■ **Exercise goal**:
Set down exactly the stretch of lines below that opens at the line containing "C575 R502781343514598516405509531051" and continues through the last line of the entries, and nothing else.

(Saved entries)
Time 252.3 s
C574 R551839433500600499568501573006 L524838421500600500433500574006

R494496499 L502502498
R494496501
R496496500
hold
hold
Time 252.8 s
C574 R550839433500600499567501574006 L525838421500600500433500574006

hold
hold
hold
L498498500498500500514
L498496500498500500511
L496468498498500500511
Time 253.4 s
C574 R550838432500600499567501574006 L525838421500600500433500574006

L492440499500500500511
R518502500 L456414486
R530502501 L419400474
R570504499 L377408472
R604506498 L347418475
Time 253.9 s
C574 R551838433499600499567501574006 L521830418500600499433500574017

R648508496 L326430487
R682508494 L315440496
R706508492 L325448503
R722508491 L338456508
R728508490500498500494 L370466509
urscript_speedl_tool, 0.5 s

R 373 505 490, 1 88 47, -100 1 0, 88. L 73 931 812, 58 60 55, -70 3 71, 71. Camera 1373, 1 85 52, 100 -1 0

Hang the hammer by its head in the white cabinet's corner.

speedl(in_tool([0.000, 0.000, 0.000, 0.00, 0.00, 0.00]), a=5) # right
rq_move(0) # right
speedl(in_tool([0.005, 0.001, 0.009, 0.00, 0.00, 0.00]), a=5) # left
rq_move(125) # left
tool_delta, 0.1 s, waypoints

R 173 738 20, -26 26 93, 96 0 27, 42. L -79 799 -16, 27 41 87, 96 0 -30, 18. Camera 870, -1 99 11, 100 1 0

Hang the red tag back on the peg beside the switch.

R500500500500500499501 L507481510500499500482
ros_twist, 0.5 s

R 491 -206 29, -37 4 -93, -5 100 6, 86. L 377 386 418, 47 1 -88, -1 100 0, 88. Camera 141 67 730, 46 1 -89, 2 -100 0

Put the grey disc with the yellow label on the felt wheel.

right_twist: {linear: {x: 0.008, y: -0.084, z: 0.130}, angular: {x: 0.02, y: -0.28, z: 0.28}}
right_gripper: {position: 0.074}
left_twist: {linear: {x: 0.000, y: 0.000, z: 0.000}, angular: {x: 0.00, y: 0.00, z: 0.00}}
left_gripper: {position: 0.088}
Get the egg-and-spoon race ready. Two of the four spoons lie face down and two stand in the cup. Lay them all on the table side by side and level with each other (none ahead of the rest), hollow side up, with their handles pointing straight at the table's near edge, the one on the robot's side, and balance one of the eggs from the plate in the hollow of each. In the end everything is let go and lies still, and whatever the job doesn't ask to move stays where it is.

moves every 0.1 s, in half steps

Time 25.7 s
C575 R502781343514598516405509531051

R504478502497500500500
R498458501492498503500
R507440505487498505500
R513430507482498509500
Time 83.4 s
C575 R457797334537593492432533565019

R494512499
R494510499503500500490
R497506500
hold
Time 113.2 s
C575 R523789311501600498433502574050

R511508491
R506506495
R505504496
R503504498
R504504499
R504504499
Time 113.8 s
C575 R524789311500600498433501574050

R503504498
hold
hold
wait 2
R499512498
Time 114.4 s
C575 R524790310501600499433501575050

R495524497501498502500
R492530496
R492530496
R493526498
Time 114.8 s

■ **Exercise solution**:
C575 R502781343514598516405509531051

R504478502497500500500
R498458501492498503500
R507440505487498505500
R513430507482498509500
Time 83.4 s
C575 R457797334537593492432533565019

R494512499
R494510499503500500490
R497506500
hold
Time 113.2 s
C575 R523789311501600498433502574050

R511508491
R506506495
R505504496
R503504498
R504504499
R504504499
Time 113.8 s
C575 R524789311500600498433501574050

R503504498
hold
hold
wait 2
R499512498
Time 114.4 s
C575 R524790310501600499433501575050

R495524497501498502500
R492530496
R492530496
R493526498
Time 114.8 s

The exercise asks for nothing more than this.